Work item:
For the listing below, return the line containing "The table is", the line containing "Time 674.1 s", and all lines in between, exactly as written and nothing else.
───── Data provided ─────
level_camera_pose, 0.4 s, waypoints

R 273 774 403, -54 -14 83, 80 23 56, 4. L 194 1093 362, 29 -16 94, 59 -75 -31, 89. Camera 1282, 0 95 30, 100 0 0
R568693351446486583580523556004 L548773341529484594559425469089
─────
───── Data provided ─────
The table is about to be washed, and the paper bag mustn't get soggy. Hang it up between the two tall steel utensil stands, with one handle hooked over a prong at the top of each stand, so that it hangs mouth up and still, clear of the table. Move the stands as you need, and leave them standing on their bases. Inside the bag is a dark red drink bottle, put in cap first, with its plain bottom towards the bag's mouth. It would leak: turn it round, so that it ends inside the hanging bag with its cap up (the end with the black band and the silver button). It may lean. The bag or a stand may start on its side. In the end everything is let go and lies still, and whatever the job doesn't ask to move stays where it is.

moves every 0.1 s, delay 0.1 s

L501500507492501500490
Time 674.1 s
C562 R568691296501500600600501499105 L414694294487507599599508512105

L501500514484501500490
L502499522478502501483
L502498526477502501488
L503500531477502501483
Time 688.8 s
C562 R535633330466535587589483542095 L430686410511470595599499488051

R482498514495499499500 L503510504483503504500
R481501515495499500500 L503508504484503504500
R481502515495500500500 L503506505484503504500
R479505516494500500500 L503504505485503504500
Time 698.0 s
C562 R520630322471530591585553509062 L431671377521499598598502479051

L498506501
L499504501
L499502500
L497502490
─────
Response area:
The table is about to be washed, and the paper bag mustn't get soggy. Hang it up between the two tall steel utensil stands, with one handle hooked over a prong at the top of each stand, so that it hangs mouth up and still, clear of the table. Move the stands as you need, and leave them standing on their bases. Inside the bag is a dark red drink bottle, put in cap first, with its plain bottom towards the bag's mouth. It would leak: turn it round, so that it ends inside the hanging bag with its cap up (the end with the black band and the silver button). It may lean. The bag or a stand may start on its side. In the end everything is let go and lies still, and whatever the job doesn't ask to move stays where it is.

moves every 0.1 s, delay 0.1 s

L501500507492501500490
Time 674.1 s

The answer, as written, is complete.